Nearly half of parents in North Hertfordshire who are required to pay their child maintenance through government intervention are still failing to pay their ex-partners.

The charity Gingerbread, which supports single-parent families, says that payments can lift single-parent families out of poverty and it is "simply not acceptable" that more than 100,000 children nationally are not receiving maintenance.

New figures from the Department for Work and Pensions show that 130 parents did not pay support due through the Child Maintenance Service's collect and pay scheme in North Herts between April and June this year.

Overall, the collect and pay scheme, which is implemented by the CMS when the parents cannot arrange the payments between themselves, covered 270 parents and 380 children in North Herts. The numbers in the data are rounded to the nearest 10.

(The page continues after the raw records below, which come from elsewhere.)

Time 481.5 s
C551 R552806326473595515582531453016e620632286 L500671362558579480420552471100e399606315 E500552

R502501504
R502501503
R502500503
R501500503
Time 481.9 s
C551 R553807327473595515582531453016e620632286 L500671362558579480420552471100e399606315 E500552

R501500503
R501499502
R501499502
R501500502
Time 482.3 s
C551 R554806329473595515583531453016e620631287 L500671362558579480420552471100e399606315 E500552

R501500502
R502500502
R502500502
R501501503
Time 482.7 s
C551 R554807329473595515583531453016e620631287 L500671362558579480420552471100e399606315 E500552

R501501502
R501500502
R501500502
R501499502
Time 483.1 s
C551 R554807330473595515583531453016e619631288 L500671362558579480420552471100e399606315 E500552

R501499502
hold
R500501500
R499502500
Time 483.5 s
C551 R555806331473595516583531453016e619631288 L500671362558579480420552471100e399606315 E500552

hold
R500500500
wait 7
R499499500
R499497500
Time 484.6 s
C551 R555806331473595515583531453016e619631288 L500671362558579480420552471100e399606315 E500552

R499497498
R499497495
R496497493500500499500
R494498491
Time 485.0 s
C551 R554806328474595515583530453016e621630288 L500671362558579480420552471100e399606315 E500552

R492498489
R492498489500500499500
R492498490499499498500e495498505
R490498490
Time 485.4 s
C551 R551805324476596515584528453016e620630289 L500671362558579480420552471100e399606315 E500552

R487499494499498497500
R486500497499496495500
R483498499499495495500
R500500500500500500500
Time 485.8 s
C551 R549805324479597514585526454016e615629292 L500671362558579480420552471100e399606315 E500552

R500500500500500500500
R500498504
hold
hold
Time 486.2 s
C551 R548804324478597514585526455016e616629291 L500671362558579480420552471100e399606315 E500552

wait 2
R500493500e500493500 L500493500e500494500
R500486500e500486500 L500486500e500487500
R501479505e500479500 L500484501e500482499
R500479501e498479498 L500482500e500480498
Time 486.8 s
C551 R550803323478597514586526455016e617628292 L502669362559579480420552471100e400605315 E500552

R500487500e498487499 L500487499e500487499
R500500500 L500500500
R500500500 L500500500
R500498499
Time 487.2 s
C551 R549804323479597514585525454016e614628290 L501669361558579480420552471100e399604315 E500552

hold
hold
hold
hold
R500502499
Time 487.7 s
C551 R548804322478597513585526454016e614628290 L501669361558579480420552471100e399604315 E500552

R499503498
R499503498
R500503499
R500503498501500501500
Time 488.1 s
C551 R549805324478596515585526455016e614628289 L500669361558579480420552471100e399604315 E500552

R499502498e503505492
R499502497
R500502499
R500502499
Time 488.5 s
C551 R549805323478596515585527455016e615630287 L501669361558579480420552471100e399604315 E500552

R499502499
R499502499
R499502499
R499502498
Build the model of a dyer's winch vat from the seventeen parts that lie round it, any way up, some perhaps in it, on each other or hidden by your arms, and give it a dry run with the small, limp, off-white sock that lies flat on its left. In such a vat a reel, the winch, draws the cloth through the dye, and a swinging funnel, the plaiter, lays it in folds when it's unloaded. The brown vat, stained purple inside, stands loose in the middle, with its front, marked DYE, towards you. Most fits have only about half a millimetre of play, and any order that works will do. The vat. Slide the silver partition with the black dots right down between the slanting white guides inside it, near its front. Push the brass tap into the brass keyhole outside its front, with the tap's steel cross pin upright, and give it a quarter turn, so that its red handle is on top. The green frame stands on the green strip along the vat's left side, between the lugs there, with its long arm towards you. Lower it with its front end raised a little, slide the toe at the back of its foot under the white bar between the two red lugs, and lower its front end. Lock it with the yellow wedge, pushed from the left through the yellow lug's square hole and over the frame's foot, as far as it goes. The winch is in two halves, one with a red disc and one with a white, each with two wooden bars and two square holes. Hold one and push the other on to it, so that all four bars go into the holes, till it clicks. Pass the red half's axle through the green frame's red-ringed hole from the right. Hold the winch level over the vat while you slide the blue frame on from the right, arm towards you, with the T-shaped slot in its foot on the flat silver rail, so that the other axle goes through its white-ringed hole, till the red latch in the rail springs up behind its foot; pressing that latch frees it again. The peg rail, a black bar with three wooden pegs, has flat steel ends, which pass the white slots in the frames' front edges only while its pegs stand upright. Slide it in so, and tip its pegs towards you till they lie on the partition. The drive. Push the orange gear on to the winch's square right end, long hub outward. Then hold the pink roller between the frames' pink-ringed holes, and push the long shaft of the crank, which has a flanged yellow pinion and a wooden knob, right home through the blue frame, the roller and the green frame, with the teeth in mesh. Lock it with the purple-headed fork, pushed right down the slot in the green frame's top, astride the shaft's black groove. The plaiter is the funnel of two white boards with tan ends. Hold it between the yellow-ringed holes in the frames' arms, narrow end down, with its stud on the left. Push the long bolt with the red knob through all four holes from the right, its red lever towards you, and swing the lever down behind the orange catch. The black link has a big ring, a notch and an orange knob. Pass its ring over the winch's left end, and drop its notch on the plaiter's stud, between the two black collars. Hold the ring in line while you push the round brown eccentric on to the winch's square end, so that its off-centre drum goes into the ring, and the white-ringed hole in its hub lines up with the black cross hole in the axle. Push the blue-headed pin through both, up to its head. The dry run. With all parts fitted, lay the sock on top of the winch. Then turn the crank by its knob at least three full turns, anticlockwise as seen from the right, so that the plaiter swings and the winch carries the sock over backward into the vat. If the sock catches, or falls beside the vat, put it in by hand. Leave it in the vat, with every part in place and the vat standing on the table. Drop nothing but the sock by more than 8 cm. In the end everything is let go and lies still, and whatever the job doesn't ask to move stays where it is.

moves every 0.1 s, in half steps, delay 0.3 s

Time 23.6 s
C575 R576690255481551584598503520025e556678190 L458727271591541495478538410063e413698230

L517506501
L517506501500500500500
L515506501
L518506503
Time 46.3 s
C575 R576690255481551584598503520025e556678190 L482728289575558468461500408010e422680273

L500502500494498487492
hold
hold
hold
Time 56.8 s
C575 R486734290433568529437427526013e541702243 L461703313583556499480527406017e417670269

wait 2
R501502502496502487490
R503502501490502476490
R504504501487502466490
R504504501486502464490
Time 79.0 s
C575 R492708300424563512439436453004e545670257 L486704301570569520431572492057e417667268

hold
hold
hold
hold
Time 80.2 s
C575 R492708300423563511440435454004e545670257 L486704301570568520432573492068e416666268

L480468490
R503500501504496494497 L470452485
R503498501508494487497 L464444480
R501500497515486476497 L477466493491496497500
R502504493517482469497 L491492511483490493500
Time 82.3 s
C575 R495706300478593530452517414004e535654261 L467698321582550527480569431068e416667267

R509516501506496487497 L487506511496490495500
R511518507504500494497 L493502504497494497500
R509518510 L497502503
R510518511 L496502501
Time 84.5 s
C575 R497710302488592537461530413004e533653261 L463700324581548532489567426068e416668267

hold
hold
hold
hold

The CMS is supposed to take money directly from these parents' earnings or their bank account if they try to avoid payments, and can eventually take them to court. Despite this, 48 per cent had not made any payment in North Herts.

Across Great Britain, 33 per cent of the 139,300 parents who had to pay through the collect and pay scheme failed to pay their child maintenance.

The CMS, which agrees payment of child support with parents, can alternatively calculate the amount of child support to be paid and parents can make the arrangements themselves - a scheme called direct pay.

In North Herts, 590 parents made direct pay arrangements from April to June, covering 870 children.

Joe Richardson, research and policy officer at Gingerbread said: "We regularly hear from single parents who have battled long and hard, often without success, to secure child maintenance payments to cover the essential day-to-day costs of raising their child.

Tallulah Perez-Sphar, from the Department of Work and Pensions, said that: "We're committed to improving the way CMS works and we recently got new powers to tackle people who don't pay what they owe.

"Every day we use civil enforcement action to secure payments on behalf of children and the amount being arranged is up 20 per cent over the past year."